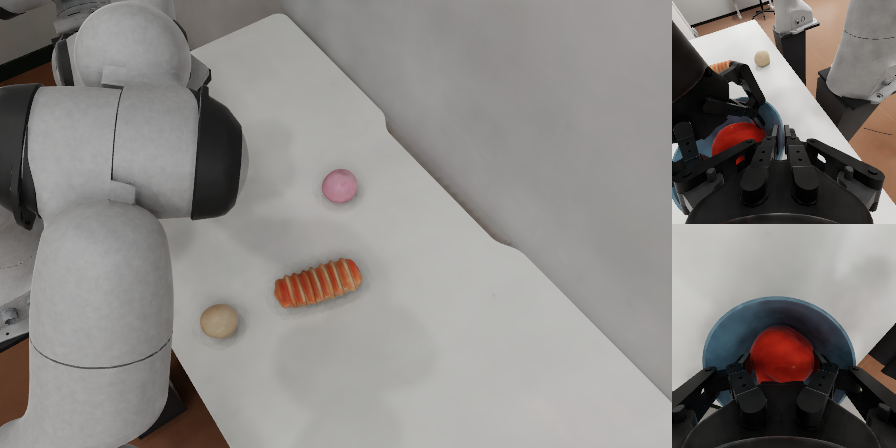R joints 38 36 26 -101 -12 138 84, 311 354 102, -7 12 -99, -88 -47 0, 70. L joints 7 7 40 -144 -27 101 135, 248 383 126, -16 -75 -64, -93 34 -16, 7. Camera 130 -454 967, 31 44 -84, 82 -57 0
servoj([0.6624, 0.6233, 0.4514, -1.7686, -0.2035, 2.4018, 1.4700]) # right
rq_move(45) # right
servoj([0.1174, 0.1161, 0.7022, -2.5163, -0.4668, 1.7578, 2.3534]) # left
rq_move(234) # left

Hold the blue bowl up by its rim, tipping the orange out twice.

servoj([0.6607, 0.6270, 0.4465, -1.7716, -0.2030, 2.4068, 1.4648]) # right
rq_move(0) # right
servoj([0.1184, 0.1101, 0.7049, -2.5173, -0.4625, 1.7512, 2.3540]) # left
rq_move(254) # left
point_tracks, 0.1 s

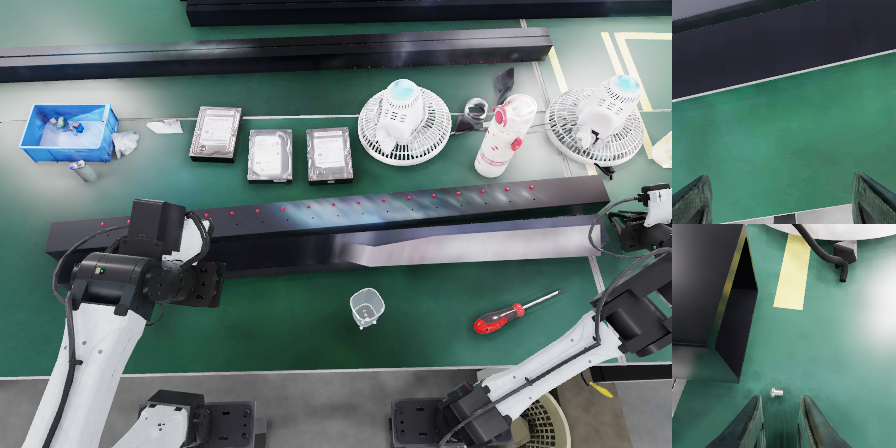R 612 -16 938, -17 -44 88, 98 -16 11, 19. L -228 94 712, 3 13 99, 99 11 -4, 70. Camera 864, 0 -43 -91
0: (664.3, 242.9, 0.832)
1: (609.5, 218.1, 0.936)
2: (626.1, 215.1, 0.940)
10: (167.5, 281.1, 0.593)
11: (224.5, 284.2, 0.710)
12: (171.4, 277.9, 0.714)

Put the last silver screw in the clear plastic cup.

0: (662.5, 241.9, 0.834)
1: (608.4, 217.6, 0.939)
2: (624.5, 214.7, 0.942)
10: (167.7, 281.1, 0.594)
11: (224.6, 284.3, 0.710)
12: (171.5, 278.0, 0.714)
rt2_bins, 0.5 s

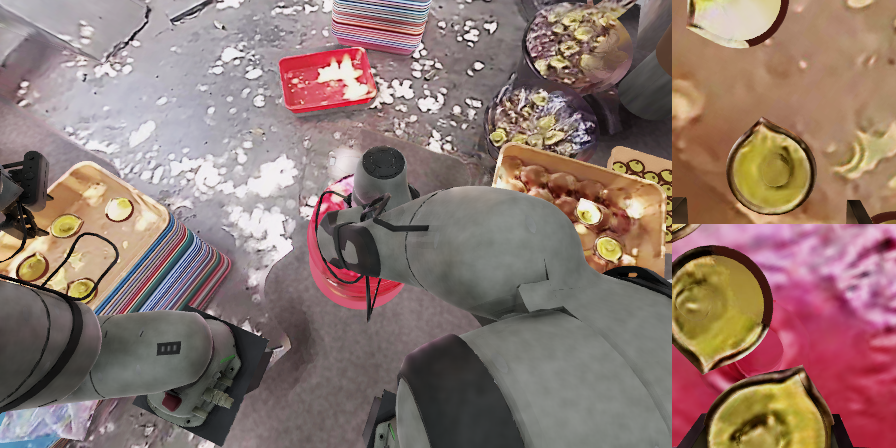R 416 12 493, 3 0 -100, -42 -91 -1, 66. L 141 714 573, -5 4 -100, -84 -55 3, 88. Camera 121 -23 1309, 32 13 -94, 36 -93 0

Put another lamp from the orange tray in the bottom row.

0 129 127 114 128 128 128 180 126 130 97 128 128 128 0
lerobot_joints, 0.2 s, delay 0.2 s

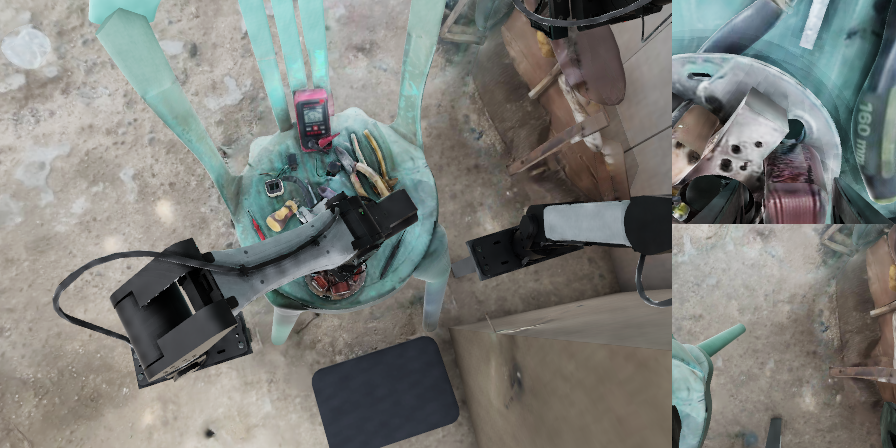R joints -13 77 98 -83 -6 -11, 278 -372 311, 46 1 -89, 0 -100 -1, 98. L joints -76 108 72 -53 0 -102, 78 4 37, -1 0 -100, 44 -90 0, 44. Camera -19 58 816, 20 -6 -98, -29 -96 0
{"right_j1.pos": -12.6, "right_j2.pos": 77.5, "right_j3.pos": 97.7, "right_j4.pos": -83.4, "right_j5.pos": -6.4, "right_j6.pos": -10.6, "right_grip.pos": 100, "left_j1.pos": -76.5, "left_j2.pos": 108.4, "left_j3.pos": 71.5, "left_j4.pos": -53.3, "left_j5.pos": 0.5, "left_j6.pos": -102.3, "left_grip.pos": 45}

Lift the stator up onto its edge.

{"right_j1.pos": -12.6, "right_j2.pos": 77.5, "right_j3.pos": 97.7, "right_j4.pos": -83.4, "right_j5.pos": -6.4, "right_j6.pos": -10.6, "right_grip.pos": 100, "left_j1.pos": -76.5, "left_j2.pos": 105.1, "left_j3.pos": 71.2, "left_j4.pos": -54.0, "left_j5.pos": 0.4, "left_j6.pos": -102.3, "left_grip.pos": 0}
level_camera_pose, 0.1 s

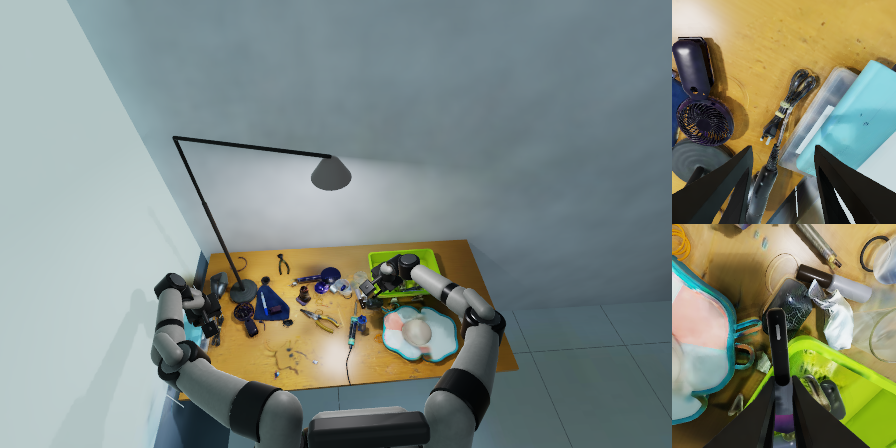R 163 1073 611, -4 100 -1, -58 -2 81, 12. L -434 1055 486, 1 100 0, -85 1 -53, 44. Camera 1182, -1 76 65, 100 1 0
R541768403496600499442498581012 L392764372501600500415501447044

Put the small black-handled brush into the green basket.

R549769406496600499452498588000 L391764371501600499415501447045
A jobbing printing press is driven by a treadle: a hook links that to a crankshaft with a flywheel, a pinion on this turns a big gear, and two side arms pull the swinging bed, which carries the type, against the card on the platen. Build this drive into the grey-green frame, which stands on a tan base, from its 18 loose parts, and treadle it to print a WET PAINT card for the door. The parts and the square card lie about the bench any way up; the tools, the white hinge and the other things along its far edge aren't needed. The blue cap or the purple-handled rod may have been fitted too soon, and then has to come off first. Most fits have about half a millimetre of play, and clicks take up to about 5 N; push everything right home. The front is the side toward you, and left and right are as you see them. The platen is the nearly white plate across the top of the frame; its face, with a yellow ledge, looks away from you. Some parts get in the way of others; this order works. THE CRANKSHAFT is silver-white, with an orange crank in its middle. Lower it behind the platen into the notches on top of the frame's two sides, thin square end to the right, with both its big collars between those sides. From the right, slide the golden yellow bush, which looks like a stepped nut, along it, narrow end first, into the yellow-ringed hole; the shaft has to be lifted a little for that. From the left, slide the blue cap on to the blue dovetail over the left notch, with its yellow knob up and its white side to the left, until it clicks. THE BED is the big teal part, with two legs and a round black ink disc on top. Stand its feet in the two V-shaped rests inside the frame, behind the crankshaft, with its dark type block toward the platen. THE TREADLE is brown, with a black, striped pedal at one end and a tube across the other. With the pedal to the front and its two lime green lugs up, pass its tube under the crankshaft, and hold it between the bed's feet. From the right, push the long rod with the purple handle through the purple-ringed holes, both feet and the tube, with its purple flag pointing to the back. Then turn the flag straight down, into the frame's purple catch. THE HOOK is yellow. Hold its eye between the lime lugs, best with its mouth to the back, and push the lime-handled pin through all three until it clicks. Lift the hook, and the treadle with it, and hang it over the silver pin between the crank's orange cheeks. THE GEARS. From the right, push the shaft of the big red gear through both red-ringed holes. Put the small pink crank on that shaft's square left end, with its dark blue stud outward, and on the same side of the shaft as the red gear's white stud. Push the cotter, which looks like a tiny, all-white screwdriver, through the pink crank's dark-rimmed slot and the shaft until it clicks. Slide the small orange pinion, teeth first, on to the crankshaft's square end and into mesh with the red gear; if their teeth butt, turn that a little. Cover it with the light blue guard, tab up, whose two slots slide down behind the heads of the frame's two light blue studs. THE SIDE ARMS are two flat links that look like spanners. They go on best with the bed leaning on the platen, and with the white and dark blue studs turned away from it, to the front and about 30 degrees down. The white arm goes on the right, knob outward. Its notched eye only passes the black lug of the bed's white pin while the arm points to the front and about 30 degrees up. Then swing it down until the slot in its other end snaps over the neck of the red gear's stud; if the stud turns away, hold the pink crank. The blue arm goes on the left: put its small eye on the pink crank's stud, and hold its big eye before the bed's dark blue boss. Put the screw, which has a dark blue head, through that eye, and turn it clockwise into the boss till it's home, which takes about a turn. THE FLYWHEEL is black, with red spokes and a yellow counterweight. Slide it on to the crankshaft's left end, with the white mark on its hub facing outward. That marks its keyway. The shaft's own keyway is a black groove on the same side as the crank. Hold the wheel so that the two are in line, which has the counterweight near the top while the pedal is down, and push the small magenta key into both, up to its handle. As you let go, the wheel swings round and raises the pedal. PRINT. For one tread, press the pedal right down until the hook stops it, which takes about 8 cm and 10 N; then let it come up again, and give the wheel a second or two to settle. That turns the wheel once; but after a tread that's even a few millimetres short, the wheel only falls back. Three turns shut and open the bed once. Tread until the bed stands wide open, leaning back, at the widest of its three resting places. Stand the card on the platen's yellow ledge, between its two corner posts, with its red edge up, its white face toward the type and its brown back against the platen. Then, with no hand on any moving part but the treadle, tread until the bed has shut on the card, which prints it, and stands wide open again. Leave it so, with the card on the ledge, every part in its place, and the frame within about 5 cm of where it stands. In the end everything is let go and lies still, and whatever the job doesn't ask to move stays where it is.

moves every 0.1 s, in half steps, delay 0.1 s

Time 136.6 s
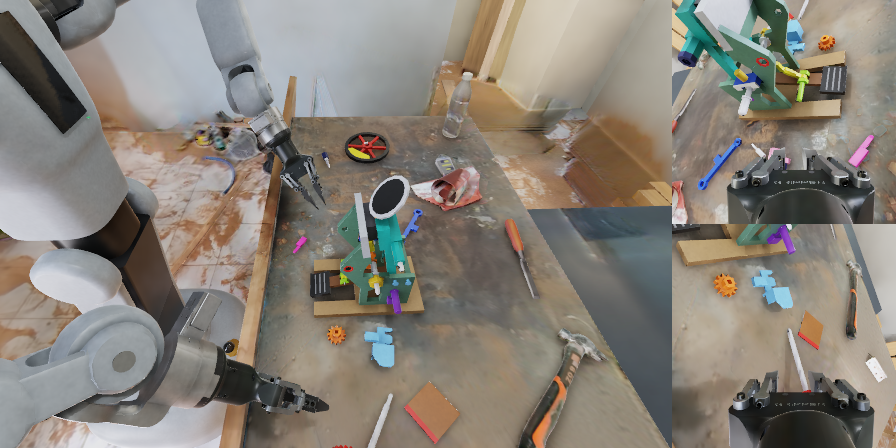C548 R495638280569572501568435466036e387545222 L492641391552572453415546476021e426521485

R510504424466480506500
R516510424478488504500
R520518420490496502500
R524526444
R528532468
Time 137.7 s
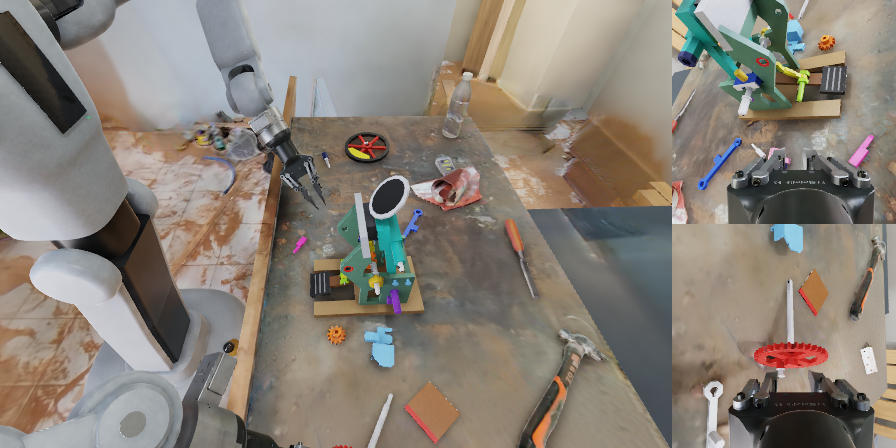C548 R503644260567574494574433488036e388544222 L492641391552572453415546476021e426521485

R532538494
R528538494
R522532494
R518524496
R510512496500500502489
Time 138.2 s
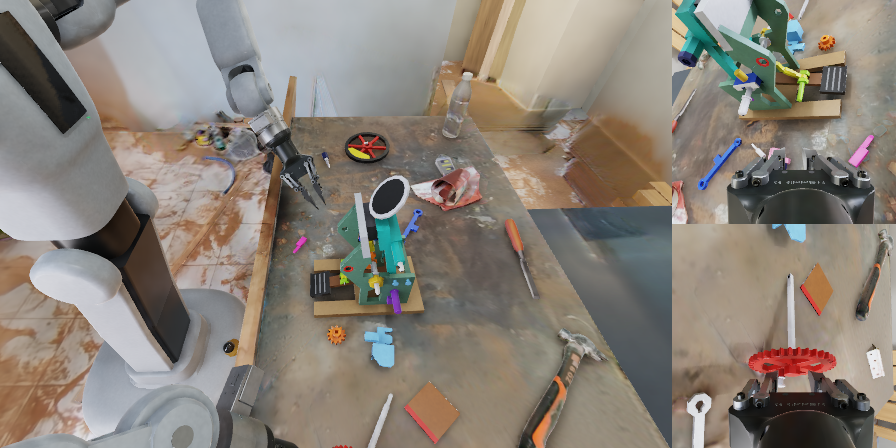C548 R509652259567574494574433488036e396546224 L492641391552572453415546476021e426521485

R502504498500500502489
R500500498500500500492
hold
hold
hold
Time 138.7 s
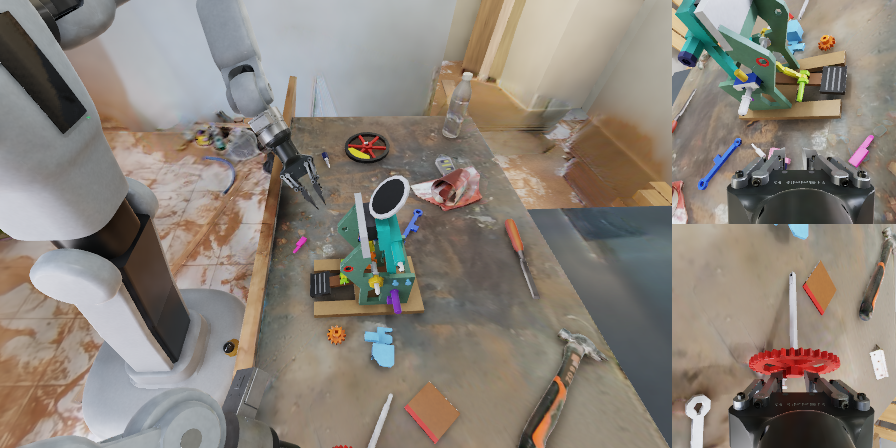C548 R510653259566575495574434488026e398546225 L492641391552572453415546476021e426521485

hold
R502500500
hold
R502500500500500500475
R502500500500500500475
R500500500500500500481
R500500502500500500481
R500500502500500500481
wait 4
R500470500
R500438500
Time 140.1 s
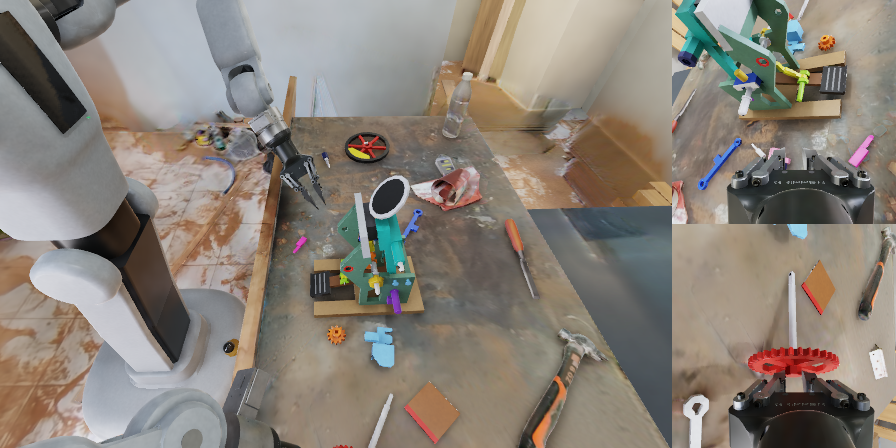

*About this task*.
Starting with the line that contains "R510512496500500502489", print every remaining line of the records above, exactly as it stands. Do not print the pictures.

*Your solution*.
R510512496500500502489
Time 138.2 s
C548 R509652259567574494574433488036e396546224 L492641391552572453415546476021e426521485

R502504498500500502489
R500500498500500500492
hold
hold
hold
Time 138.7 s
C548 R510653259566575495574434488026e398546225 L492641391552572453415546476021e426521485

hold
R502500500
hold
R502500500500500500475
R502500500500500500475
R500500500500500500481
R500500502500500500481
R500500502500500500481
wait 4
R500470500
R500438500
Time 140.1 s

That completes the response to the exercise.